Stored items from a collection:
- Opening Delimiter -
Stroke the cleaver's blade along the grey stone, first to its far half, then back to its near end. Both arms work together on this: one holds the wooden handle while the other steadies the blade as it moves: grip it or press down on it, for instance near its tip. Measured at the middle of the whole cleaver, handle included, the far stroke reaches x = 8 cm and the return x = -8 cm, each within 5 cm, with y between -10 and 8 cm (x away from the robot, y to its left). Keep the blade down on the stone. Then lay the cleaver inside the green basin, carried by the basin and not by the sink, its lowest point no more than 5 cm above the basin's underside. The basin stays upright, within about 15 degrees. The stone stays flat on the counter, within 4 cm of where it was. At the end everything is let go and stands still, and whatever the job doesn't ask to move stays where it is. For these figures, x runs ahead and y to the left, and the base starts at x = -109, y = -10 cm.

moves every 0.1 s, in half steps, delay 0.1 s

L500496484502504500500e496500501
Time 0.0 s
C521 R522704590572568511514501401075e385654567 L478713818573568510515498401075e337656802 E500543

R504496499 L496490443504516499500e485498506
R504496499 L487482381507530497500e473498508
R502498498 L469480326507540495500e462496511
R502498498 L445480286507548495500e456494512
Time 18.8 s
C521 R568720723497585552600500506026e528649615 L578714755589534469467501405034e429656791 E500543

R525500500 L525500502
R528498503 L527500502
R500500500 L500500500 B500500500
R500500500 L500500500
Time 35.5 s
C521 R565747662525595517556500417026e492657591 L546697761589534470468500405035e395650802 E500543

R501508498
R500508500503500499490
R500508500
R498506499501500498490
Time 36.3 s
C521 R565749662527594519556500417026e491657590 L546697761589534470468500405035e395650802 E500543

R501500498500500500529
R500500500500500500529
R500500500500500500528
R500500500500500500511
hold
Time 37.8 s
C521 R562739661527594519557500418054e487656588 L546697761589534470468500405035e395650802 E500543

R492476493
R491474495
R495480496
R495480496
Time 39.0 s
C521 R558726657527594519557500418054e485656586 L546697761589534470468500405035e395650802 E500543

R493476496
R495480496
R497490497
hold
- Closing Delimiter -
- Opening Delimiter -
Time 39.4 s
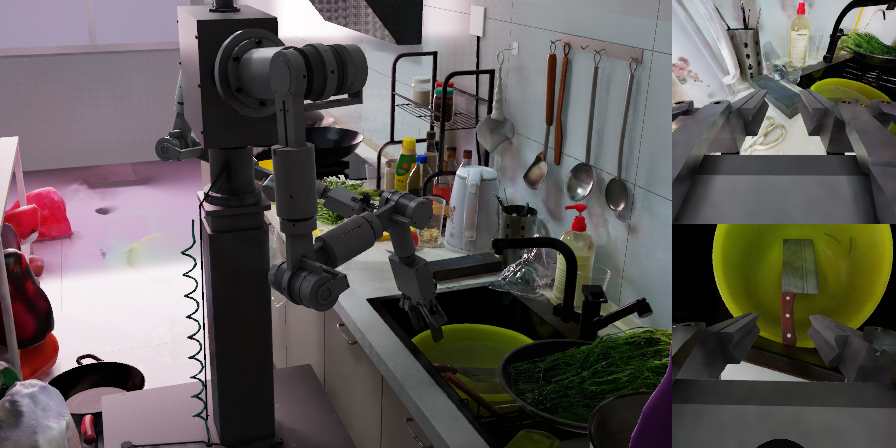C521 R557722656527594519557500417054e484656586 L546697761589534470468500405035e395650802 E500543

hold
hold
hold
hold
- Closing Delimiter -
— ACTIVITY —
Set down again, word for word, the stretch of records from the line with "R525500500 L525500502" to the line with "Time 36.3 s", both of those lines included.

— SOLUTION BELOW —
R525500500 L525500502
R528498503 L527500502
R500500500 L500500500 B500500500
R500500500 L500500500
Time 35.5 s
C521 R565747662525595517556500417026e492657591 L546697761589534470468500405035e395650802 E500543

R501508498
R500508500503500499490
R500508500
R498506499501500498490
Time 36.3 s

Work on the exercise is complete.